E-mail: rh2445@columbia.edu
Adjunct Professors 2009 - 2010
Zaheer Ali
Zaheer Ali is a doctoral student in history at Columbia University, where he is focusing his research on twentieth-century African-American history and religion. His dissertation is on the history of the Nation of Islam in Harlem, and is part of a broader intellectual project examining the historical relationship between Islam and Black America. Under the direction of Dr. Manning Marable, he has served as project manager and senior researcher of the Malcolm X Project (MXP) at Columbia University--a multi-year research initiative on the life and legacy of Malcolm X--and he also serves as Senior Advisor for /New Muslim Cool/, the first full-length documentary film project to explore the formation of indigenous American Muslim culture which had its broadcast premiere on PBS television in June 2009. In addition to teaching "Islam in the African American Experience" at Columbia, he also teaches "The American Experience," a survey course in American history, at New York University.
Email: za22@columbia.edu
C. Daniel Dawson
A multi-talented artist, Prof. Dawson has worked as a photographer, filmmaker, curator, arts administrator, consultant and scholar. He has served as Curator of Photography, Film and Video at the Studio Museum in Harlem (NYC), Director of Special Projects at the Caribbean Cultural Center (NYC) and Curatorial Consultant and Director of Education at the Museum for African Art (NYC). As a photographer, he has shown in over 25 exhibitions. In addition he has curated more than 40 exhibitions including Harlem Heyday: The Photographs of James Van Der Zee and The Sound I Saw: The Jazz Photographs of Roy DeCarava. Prof. Dawson has also been associated with many prize winning films including Head and Heart by James Mannas and Capoeiras of Brazil by Warrington Hudlin. He has worked as a consultant for the Cooper Hewitt Museum, International Center for Photography, Lincoln Center, Ralph Appelbaum Associates and three different divisions of the Smithsonian Institution in Washington, DC. As a scholar, he has lectured at the House of World Cultures-Berlin, the Kit Tropenmuseum-Amsterdam, the University of California-Berkeley, University of Texas-Austin, University of Wisconsin-Madison, New School for Social Research, Columbia University, Princeton University and the Federal University of Bahia and Rio de Janeiro-Brazil. Prof. Dawson has also taught seminars on African Spirituality in the Americas at the University of Iowa, New York University and Yale University.

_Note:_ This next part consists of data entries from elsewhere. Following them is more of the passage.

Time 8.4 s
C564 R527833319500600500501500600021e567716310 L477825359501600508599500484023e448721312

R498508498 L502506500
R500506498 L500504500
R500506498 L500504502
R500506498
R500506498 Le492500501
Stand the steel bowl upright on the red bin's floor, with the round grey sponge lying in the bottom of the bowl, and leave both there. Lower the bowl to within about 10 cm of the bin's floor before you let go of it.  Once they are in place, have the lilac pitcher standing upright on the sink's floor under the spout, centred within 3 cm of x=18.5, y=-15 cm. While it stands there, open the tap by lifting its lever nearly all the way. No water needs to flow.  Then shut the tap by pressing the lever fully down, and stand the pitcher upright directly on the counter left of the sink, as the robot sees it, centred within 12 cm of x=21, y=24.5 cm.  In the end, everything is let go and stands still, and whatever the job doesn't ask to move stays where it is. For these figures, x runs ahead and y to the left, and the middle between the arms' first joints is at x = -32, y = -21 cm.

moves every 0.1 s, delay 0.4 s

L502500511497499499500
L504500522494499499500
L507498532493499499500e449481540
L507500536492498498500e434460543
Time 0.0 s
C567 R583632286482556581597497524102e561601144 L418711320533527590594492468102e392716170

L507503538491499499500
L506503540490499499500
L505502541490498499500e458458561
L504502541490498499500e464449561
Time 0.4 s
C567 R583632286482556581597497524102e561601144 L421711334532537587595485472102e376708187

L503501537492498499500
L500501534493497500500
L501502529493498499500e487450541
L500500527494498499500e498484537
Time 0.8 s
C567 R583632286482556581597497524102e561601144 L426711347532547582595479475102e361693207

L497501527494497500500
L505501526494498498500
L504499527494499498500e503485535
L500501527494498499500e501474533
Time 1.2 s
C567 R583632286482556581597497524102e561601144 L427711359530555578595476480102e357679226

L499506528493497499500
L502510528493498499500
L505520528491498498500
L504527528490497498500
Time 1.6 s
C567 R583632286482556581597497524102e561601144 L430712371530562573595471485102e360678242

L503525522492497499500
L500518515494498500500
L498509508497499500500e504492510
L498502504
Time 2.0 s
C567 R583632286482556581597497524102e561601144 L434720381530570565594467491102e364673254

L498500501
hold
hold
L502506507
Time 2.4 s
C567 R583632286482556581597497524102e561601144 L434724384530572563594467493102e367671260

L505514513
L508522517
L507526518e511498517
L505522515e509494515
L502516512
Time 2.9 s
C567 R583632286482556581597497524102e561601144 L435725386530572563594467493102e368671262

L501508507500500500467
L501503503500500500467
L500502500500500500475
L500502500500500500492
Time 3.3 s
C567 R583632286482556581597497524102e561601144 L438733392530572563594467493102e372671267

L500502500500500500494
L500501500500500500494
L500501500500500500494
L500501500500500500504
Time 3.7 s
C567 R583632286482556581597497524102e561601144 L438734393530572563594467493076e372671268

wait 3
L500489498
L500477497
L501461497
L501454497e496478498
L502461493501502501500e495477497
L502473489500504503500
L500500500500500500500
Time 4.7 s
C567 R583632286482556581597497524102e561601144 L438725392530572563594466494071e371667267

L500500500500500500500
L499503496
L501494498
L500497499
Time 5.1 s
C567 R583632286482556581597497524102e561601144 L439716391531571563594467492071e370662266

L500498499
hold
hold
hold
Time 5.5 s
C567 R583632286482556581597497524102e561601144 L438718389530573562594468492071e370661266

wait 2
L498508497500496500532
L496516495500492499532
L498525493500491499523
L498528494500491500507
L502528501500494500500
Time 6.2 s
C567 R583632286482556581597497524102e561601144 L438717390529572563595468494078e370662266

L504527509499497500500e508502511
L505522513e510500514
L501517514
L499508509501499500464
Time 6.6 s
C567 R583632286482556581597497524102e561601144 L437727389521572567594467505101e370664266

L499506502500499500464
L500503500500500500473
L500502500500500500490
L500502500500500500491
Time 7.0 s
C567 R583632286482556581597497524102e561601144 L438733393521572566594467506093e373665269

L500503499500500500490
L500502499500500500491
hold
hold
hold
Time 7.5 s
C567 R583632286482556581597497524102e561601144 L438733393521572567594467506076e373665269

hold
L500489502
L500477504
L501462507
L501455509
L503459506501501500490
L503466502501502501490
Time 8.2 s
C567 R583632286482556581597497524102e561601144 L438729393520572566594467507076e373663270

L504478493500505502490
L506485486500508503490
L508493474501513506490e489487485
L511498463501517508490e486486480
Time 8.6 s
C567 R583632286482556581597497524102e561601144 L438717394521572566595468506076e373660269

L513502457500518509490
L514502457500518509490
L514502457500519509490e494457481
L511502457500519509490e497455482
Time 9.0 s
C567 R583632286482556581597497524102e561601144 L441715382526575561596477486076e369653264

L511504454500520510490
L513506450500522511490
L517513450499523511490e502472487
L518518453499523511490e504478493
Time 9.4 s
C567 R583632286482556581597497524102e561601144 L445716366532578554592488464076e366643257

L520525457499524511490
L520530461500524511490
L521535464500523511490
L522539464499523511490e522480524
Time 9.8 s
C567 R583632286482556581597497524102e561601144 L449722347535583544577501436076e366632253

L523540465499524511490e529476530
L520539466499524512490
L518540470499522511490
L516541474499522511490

E-mail: cd2277@columbia.edu
T.K. Hunter
Dr. T.K. Hunter is a historian (M.A. & Ph.D., Columbia), art historian (M.A., Hunter College Graduate Art History Division), writer (African-American novelist Gloria Naylor masterclass participant, Madeleine L’Engle writing workshop attendee), consultant and public historian. She has been active in the discipline in a variety of public history capacities such as acting as a consultant on Episode 2 (“Revolution”) for Boston’s WGBH-TV history production Africans in America aired on public television stations nationwide, and as a speaker for Black History Month. In addition to receiving a variety of fellowships including one from the University of Glasgow, Scotland and an Andrew W. Mellon fellowship, Dr. Hunter has presented numerous conference papers, and written extensively. Her essay entitled “Geographies of Liberty” can be found in Prophets of Protest, published by the New Press, in 2006, a re-examination of the history of American Abolitionism. Her book, tentatively titled “Publishing Freedom”, is in revision. A law review article “Transatlantic Negotiations,” can be found in the Texas Wesleyan Law Review (December 2007). Her work underscores the intellectual and foundations of the struggle for liberty that is central to the African Diaspora experience in the earlier periods – prior to the mid-19th century. Dr. Hunter has taught at a variety of universities including Columbia University, NYU and Princeton University. Among her many projects, T.K. Hunter is currently working on a historical novel about the free African-American community in New York City in the early 1800s.
Email: tkh4@columbia.edu
Patricia G. Lespinasse
Patricia G. Lespinasse obtained a Bachelor of Arts degree in English from St. John’s University, 2002. She received a fellowship to Columbia University, where she has earned an MA and MPhil degree in English and Comparative Literature. At present, she is completing her dissertation at Columbia, tentatively titled "Jazz, Improvisation, and Power: Reconstructing Gender in 20th Century African American Literature and Painting." Her research interests include twentieth century American and Caribbean literature; African American literary and cultural studies; popular music studies; feminist criticism and theory; and African American art history. She served as an Associate Editor of "The New Black Renaissance: The Souls Anthology of Critical African-American Studies," edited by Manning Marable. She is currently the Graduate Student Representative for the Center for the Critical Analysis of Social Difference (CCASD) at Columbia University.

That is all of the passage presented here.